In April, the UK led negotiations at the UN Security Council (UNSC) to deliver a press statement, urging the warring parties to de-escalate in El Fasher and comply with their obligations under International Humanitarian Law. We also called for a closed UNSC consultation on the situation. On 2 May, I publicly called upon the RSF and SAF to protect civilians and spare Sudan from their wilful destruction and carnage. The UK will continue to do all we can to bring a sustainable end to the conflict. This is the only way that the abhorrent violence currently taking place in El Fasher, as well as across Sudan, will stop.

Indeed, we continue to pursue all diplomatic avenues to achieve a permanent ceasefire, and we welcome plans to restart talks in Jeddah, jointly led by the US and Saudi Arabia. We urge the region to refrain from actions that prolong the conflict, and to engage positively with peace talks.

As part of our diplomatic efforts to achieve peace in Sudan, we speak to all parties. We have used our exchanges with the warring parties strongly to condemn atrocities they have perpetrated and to demand that their leadership makes every effort to prevent further atrocities in territories they have captured or threatened to capture; as well as to press the need for improved humanitarian access.

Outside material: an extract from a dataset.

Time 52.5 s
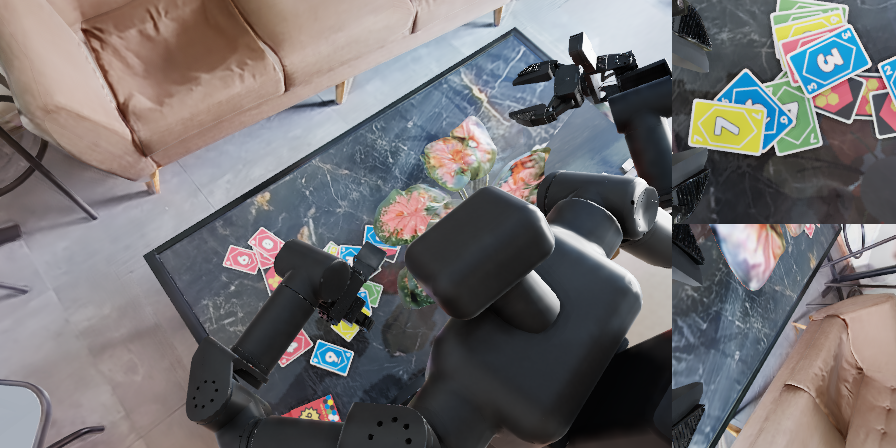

On 15 April, I announced a package of sanctions designations, freezing the assets of three commercial entities linked to the warring parties. We will continue to explore other levers to disrupt and constrain the sources of funding that both warring parties are using to sustain themselves.

At the Security Council in March, where the UK is penholder on Sudan, we used the opportunity of the OCHA White Note on the risk of conflict-induced famine to highlight its warning that the obstruction of humanitarian access is resulting in the starvation of the Sudanese people. Using starvation as a method of warfare is prohibited by international humanitarian law.

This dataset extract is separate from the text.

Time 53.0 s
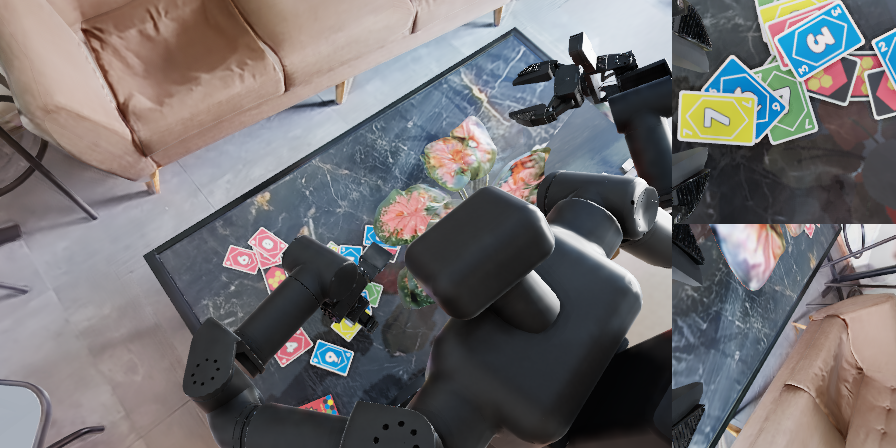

Our ongoing partnership with the Centre for Information Resilience is also vital in documenting reported atrocities, and preserving and sharing evidence, so that those who are alleged to have committed these horrific acts can be brought to justice. We are committed to ensuring there is no impunity for human rights abusers, no matter what it may take to hold them to account.

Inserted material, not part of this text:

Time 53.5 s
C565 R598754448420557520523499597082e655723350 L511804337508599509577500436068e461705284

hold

On 15 April, my Noble Friend Lord Benyon attended the international humanitarian conference for Sudan in Paris where donors pledged 2.03 billion euros to Sudan. To meet the growing need in Sudan, UK aid to the country, including Darfur, will nearly double to £89 million this financial year.

Finally, we will keep working to ensure that the voices of Sudanese civilians are heard: whether that is the survivors and witnesses of human rights abuses; the brave Sudanese NGOs, women’s rights organisations and activists helping their communities; or those trying to develop a political vision for Sudan’s future. UK technical and diplomatic support has been instrumental in the establishment of the anti-war, pro-democracy Taqaddum coalition, led by former Prime Minister Abdalla Hamdok, and we will continue to support Taqaddum’s development.

One year on from the beginning of the conflict, we must maintain international pressure on the warring parties to stop this senseless war, for troops to return to their barracks and for civil society to have the space to pursue a political track to return peace and build security through all parts of Sudan.